The output unit receives in the same way 40t for the tilt control of the second pump in the calculation unit 40k calculated desired pump inclination θ2 of the hydraulic pump 2 , calculates a to the solenoid control valve based on θ2 31 drive current I2 to be supplied and outputs the drive current I2 to the solenoid control valve 31 out.

With such an arrangement, as mentioned above, the solenoid control valves 30 . 31 operated with minimum drive currents to maximize their output control pressure values when the control lever units 33 . 34 are in neutral positions and when the control lever units 33 . 34 are operated to decrease their output control pressure values as soon as the drive currents increase with an increase in corresponding input values, by which the control lever units 33 . 34 be operated.

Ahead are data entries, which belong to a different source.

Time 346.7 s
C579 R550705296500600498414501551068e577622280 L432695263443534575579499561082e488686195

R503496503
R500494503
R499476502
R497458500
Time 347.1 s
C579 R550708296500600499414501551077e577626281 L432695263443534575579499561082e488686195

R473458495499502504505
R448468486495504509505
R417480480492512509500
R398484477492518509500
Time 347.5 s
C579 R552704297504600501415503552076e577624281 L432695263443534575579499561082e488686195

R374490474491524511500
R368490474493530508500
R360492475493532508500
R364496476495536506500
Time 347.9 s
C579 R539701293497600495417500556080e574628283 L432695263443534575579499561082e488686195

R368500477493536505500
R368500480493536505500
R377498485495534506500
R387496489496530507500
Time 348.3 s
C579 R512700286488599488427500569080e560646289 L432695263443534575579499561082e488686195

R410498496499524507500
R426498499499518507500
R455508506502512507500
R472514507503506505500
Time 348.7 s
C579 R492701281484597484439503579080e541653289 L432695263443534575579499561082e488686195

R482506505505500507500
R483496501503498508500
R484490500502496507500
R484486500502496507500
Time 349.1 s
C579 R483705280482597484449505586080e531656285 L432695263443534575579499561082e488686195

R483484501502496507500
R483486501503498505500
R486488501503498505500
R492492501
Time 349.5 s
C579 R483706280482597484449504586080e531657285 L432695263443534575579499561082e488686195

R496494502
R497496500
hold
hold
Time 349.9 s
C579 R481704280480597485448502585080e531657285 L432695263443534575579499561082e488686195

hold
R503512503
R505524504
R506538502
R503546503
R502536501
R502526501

The output unit 40u for the control of the pump torque received in the calculation unit 40b calculated maximum torque consumption of the pump TR, calculated on the basis of TR to the solenoid control valve 32 drive current I3 to be supplied and outputs the drive current I3 to the solenoid control valve 32 out. The relationship between the maximum torque consumption of the pump TR and the drive current I3 for use in this calculation is shown in 6B shown. In 6B the relationship between the maximum torque consumption of the pump TR and the drive current I3 is set such that as TR increases, a current value of I3 increases accordingly. With such an arrangement, as mentioned above, the solenoid control valve 32 operated to decrease the control pressure value it outputs when the drive current I3 increases with an increase in the reference target engine speed NR, as from the acceleration signal SW of the acceleration operation input unit 35 is specified.

The engine control device 50 controls engine torque and engine speed by controlling the amount of fuel injected and the timing of fuel injection according to engine power PN and flow rate engine speed NN, both in the pump controller 40 be calculated.

7 shows a sequence of processing steps in the engine control device 50 in the form of a block diagram. The engine control device 50 has various functions: a calculation unit 50a for the target engine speed relating to the required power, a selection unit 50b for the maximum value, one calculation unit 50c a calculation unit for the amount of fuel injected 50d for the controller control value, a calculation unit 50e for the fuel injection timing, and a calculation unit 50f for the timing value.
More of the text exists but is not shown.